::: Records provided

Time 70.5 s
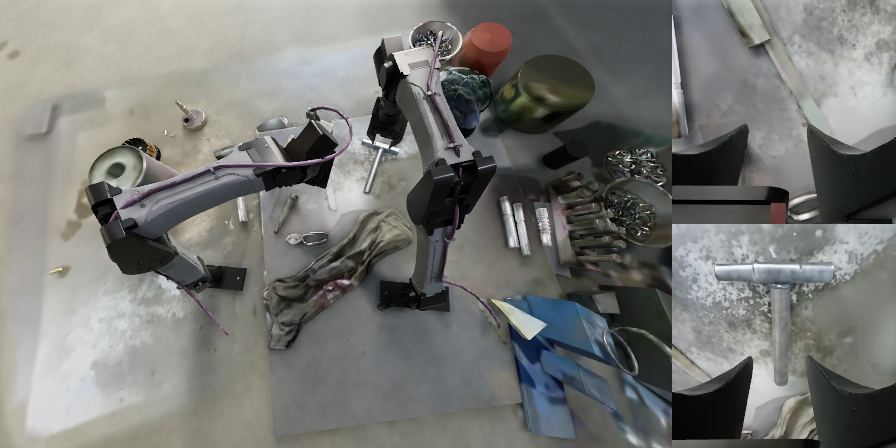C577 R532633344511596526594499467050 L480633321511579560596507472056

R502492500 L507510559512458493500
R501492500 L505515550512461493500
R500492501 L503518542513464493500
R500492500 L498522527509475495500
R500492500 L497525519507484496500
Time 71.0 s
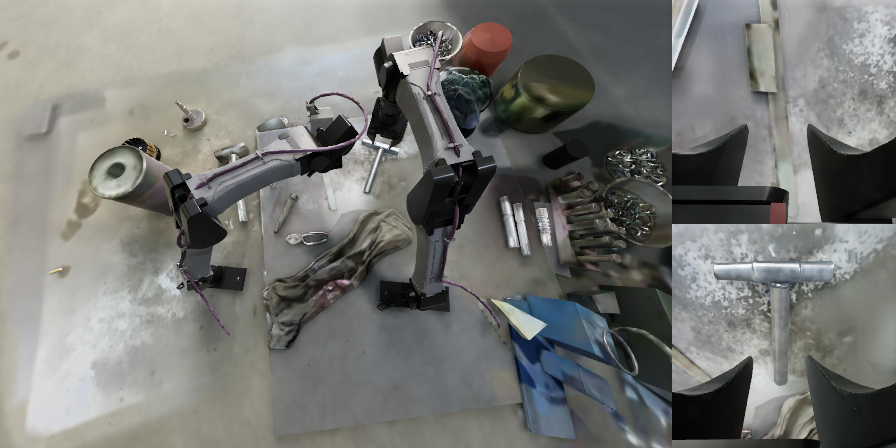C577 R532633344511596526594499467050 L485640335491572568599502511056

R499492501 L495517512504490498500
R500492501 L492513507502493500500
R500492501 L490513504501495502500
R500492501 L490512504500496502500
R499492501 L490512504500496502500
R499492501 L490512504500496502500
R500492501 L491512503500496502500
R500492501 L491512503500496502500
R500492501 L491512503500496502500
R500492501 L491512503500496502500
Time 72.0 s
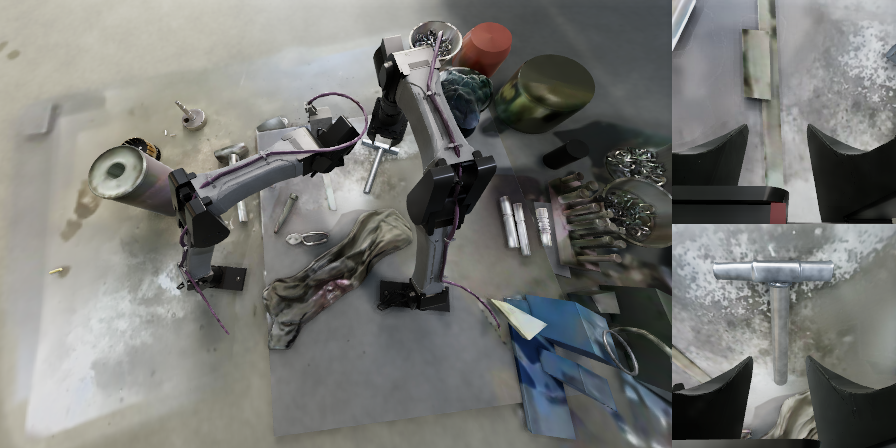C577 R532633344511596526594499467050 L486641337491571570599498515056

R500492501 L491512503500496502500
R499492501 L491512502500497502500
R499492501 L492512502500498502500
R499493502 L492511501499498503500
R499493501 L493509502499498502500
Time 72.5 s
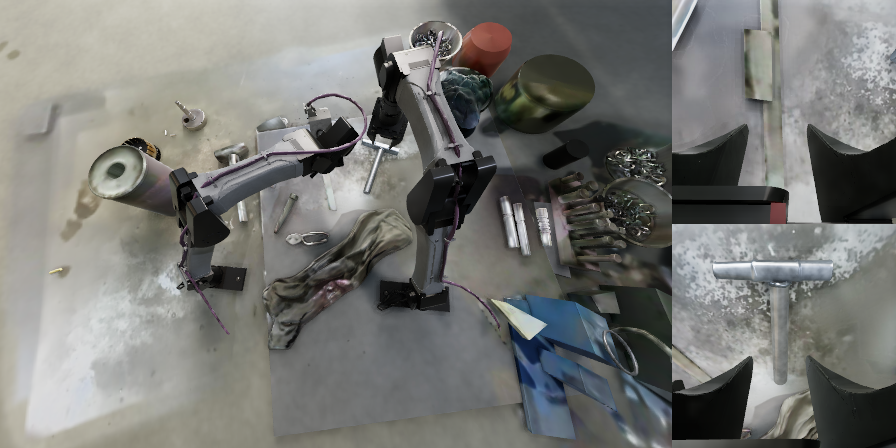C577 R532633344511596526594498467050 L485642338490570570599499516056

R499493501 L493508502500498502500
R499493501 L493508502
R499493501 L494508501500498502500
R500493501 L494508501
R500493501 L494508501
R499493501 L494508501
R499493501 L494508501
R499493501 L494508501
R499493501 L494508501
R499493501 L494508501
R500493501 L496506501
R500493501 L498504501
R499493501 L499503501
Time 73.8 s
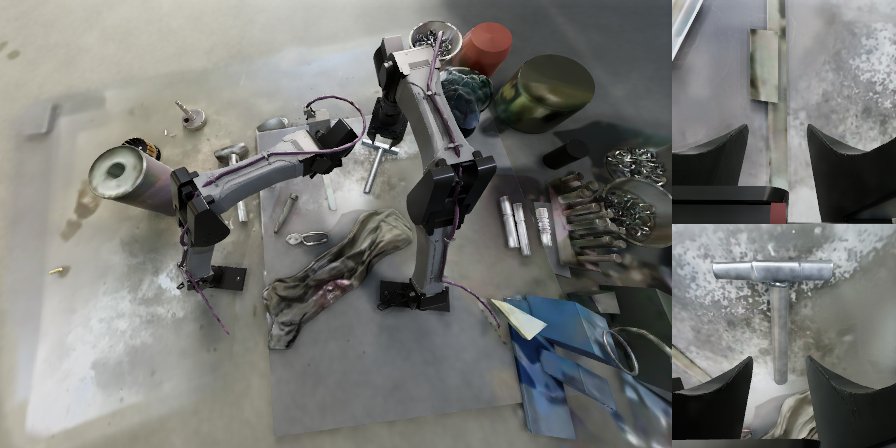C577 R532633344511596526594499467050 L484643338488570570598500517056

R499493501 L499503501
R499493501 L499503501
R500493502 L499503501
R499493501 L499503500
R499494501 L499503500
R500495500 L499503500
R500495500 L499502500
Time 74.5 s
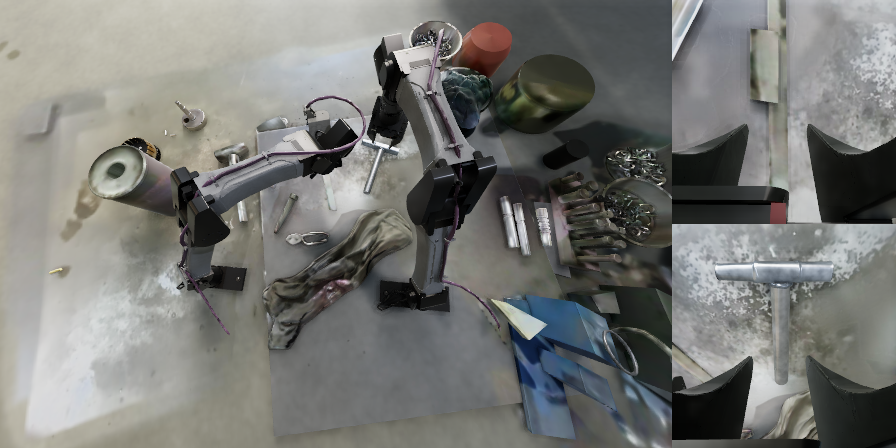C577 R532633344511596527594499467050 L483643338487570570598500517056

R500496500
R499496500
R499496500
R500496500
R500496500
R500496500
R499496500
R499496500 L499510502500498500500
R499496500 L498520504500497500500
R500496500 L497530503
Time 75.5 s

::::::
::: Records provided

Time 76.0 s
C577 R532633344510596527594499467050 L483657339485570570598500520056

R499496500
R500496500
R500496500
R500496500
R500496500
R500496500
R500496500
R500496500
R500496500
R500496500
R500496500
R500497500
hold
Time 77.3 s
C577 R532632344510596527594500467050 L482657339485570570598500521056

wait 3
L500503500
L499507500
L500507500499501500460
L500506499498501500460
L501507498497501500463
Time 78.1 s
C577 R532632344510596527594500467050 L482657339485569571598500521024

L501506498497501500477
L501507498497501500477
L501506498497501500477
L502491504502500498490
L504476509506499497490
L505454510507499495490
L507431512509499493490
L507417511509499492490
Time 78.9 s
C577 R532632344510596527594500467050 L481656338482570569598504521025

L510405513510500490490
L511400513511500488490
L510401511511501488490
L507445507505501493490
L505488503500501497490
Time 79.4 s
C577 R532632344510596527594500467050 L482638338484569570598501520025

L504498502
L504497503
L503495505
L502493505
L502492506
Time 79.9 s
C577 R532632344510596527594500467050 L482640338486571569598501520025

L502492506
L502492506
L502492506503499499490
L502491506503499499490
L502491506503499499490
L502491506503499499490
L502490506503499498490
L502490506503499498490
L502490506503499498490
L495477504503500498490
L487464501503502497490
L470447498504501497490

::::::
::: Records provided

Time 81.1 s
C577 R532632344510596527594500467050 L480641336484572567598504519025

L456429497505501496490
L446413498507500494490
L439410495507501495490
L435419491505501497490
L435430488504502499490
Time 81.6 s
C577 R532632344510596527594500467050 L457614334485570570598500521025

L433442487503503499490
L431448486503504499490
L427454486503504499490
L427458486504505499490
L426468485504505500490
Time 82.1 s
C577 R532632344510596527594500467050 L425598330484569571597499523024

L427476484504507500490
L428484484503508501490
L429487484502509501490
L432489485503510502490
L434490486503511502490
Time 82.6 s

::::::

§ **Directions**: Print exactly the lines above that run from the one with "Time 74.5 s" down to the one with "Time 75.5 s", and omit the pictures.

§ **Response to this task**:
Time 74.5 s
C577 R532633344511596527594499467050 L483643338487570570598500517056

R500496500
R499496500
R499496500
R500496500
R500496500
R500496500
R499496500
R499496500 L499510502500498500500
R499496500 L498520504500497500500
R500496500 L497530503
Time 75.5 s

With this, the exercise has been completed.